Principle of Operation

Fig. 14.14. Basic single-loop alternator.

 In Fig. 14.14A the magnet rotates clockwise with its North Pole on the left-hand side and the South Pole on the right-hand side of the iron yoke. The lines of flux circulate round the yoke in a clockwise direction from the North to the South Pole. Also, the movement of the magnet causes the lines of flux to cut through the conductors and the induced voltage produces a flow of current in the conductor loop in a clockwise direction.
In Fig. 14.14B the magnet is now rotated a further half revolution so that the position of the magnet poles is reversed, with the North Pole being on the right-hand side of the yoke and the South Pole on the left-hand side. As a result, the direction of the lines of flux round the yoke is in an anticlockwise direction. This reverses the direction of flow of the generated current in an anticlockwise direction.
Thus due to the rotation of the magnet, the yoke poles continually change their north and south polarities. Consequently, the direction of the flux-path lines is constantly reversed so that the current in the conductors continuously changes from a maximum value in one direction to a maximum value in the opposite direction. A current with repeatedly changing of its direction of flow is termed as an alternating current (AC). With a two pole magnet the change of its
direction takes place once in every complete revolution of the magnet. The output produced by one complete revolution is called as an alternating-current cycle. 14.8.2. Construction
The alternators in practice use many conductor windings around a ring shaped yoke, known as the stator windings and the stator yoke (Fig. 14.15A). Also the rotor is made in two halves to reduce the voltage fluctuation further, and each half has several segment poles of like polarity so that when they are fitted together they form a ring of alternating North and South Poles (Fig. 14.15B).

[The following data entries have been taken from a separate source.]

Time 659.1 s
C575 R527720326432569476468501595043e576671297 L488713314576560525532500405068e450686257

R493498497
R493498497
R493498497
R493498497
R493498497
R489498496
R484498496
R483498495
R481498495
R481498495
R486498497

Fig. 14.15. Alternator. A. Section view. B. Pictorial view of rotor and stator.
An exploded view of a typical alternator (Lucas) is shown in Fig. 14.16. This alternator is a 3-phase, 12 pole machine having a rectifier and micro-electronic regulator. The casing of the alternator is made of lightweight aluminium alloy, and it contains :
(i) the rotor to form the magnetic poles,
(ii) the stator to carry the windings in which the current in generated, (Hi) the rectifier pack to convert AC and DC, and
(iv) the regulator to limit the output voltage.

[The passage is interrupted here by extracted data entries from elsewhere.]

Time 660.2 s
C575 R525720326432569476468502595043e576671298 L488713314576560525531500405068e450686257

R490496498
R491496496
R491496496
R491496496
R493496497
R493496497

Fig. 14.16. Exploded view of alternato

Rotor.

 The rotor has a field winding, wound around an iron core and pressed on to a shaft. An iron claw is placed at each end of the core to form 12 magnetic poles. Each claw has 6 fingers to form separately North Poles and South Poles (Fig. 14.17).
The magnet excitation winding is wound around a soft-iron core. Two carbon brushes rub on two copper slip rings, and make contact with the windings. Two types of brush arrangement in use are ;
(a) Cylindrical or barrel type in which two slip rings are placed side-by-side.
(6) Face type in which the two brushes are fitted coaxially with the shaft.
The rotor is driven by the crankshaft through a vee-belt-pulley and Woodruff-type key. Since alternators are operated for speeds up to 15,000 rpm, and because the belt tension must be sufficient to prevent slip at this high speed, the rotor is supported on ball bearings. These bearings are lubricated and sealed for its life period. A centrifugal fan fitted adjacent to the pulley circulates air through the machine to cool the semiconductor devices used in the sys­tem and to prevent overheating of the windings.

Fig. 14.17. Rotor construction.
Stator. The stator is a laminated soft-iron member attached rigidly to the casing which carries three sets of stator windings (Fig. 14.18). The coils of comparatively heavy-gauge enamelled copper wire form the stator windings and are arranged so that separate AC waveforms are induced in each winding when cut by the changing magnetic flux. The two ways in which the three sets of windings can be interconnected are (i) Star and (ii) Delta.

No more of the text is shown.